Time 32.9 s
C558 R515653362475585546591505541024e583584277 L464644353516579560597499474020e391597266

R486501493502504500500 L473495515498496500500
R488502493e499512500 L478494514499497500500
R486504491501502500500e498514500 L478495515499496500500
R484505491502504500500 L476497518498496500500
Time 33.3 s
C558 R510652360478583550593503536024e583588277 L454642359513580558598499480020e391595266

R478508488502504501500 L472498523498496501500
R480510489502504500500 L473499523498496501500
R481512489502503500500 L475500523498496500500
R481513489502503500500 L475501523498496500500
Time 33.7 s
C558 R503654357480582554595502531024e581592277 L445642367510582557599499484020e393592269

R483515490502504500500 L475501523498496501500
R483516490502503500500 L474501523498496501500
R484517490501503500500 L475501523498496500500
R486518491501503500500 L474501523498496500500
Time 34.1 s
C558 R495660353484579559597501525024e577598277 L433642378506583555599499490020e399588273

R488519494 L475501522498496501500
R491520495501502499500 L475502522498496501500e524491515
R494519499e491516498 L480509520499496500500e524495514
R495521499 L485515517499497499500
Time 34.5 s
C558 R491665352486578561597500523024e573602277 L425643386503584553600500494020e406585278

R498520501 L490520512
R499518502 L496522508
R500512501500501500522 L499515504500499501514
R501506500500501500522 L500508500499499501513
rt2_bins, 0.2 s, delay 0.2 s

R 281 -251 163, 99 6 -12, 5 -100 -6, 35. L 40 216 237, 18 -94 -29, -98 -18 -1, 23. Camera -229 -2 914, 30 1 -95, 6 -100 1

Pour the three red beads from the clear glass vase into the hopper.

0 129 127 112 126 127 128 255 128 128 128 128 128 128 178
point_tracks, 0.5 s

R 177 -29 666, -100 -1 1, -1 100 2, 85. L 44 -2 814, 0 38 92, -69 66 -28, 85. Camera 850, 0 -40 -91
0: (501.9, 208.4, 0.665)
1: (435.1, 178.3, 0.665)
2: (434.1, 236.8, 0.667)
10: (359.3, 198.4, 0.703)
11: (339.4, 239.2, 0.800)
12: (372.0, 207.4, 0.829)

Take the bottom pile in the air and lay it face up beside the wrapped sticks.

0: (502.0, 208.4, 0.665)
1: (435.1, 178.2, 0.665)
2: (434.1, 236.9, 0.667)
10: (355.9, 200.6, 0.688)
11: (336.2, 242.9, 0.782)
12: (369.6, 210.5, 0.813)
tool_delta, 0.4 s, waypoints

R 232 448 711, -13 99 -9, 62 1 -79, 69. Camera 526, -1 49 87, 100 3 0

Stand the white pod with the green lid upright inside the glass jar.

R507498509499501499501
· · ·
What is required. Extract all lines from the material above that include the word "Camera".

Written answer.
R 281 -251 163, 99 6 -12, 5 -100 -6, 35. L 40 216 237, 18 -94 -29, -98 -18 -1, 23. Camera -229 -2 914, 30 1 -95, 6 -100 1
R 177 -29 666, -100 -1 1, -1 100 2, 85. L 44 -2 814, 0 38 92, -69 66 -28, 85. Camera 850, 0 -40 -91
R 232 448 711, -13 99 -9, 62 1 -79, 69. Camera 526, -1 49 87, 100 3 0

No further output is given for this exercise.